Pomegranate and Walnut Salad (Printable)

Fresh pomegranate seeds, walnuts, and seasonal fruits in a light cinnamon dressing

# What You Need:

→ Fruits

01 - 1 large pomegranate, seeds only
02 - 1 large orange, peeled and segmented
03 - 1 crisp apple, cored and diced
04 - 1 ripe pear, cored and diced

→ Nuts and Seeds

05 - 1/2 cup walnuts, roughly chopped
06 - 2 tablespoons pumpkin seeds
07 - 2 tablespoons sunflower seeds

→ Dressing

08 - 2 tablespoons extra-virgin olive oil
09 - 1 tablespoon freshly squeezed lemon juice
10 - 1 teaspoon honey or maple syrup
11 - 1/4 teaspoon ground cinnamon
12 - Pinch of sea salt

→ Garnish

13 - 2 tablespoons fresh mint leaves, chopped

# Step-by-Step:

01 - In a large salad bowl, combine the pomegranate seeds, orange segments, diced apple, and diced pear.
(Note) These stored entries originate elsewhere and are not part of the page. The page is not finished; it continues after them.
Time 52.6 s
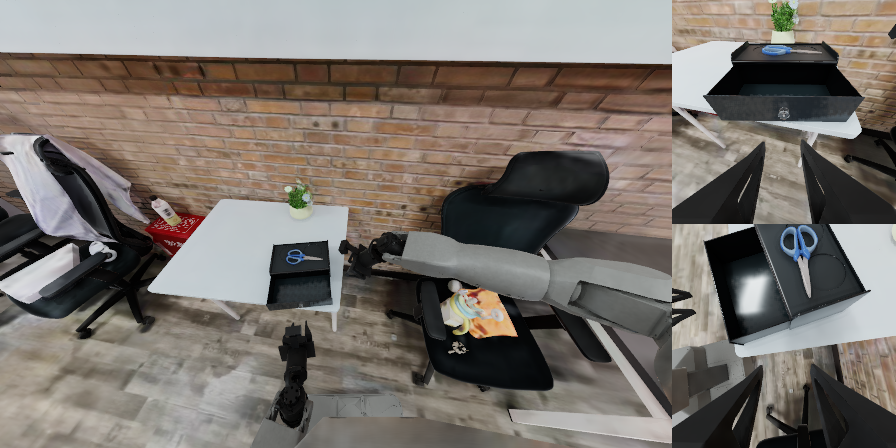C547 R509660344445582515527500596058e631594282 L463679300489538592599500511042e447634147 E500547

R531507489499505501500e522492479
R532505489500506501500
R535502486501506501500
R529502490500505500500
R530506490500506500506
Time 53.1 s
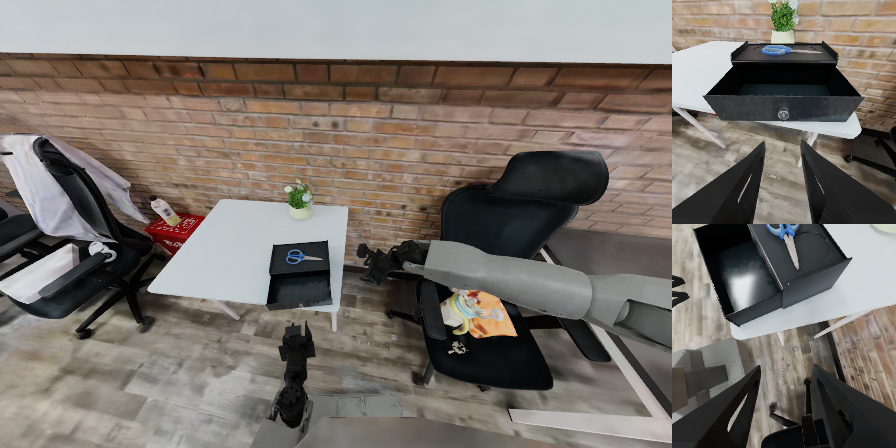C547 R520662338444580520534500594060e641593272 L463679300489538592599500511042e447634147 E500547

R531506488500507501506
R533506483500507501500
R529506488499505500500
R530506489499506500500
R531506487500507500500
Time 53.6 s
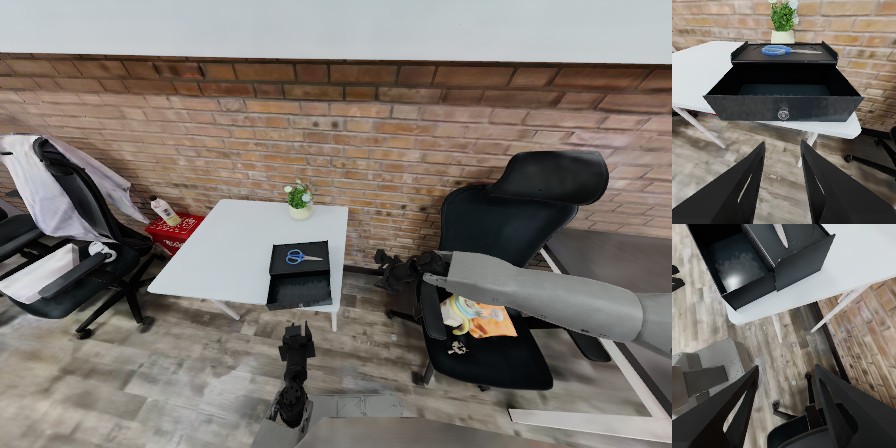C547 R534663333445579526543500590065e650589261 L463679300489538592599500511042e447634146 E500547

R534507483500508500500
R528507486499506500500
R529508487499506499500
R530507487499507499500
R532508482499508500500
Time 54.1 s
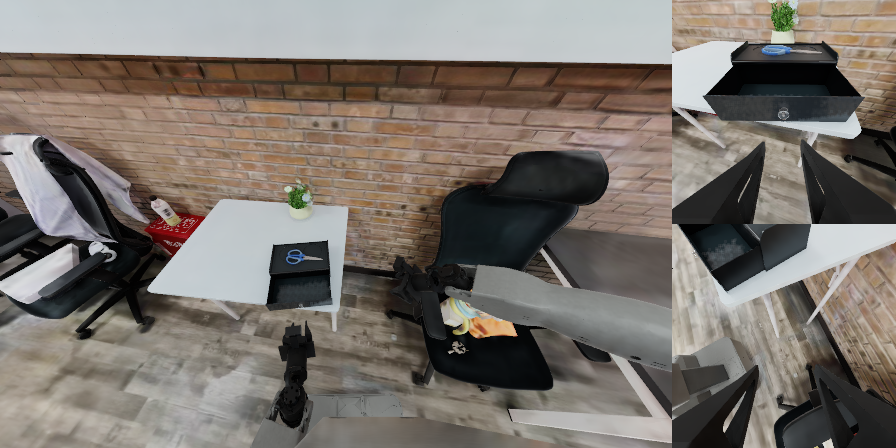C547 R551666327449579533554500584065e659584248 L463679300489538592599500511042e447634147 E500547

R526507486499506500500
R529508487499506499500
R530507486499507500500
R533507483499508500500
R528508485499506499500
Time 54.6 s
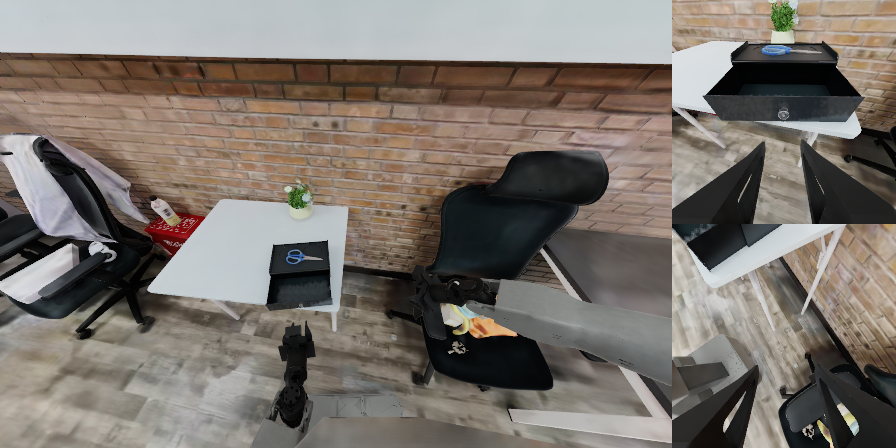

Add the chopped walnuts, pumpkin seeds, and sunflower seeds to the bowl.
02 - In a small bowl, whisk together the olive oil, lemon juice, honey or maple syrup, ground cinnamon, and sea salt until well combined.
03 - Drizzle the dressing over the fruit and nut mixture. Gently toss to coat all ingredients evenly.
04 - Sprinkle with fresh mint leaves for garnish, if desired. Serve immediately or refrigerate for up to 2 hours before serving for enhanced flavors.

# Expert Suggestions:

01 -
  • Vibrant winter colors and refreshing flavors.
  • Quick and easy preparation in just 15 minutes.
  • A healthy, anti-inflammatory, and gluten-free snack or side.
02 -
  • For extra crunch, lightly toast the walnuts and seeds in a dry pan before adding them.
  • Always check individual ingredient labels for allergens, particularly regarding the walnuts and mixed seeds.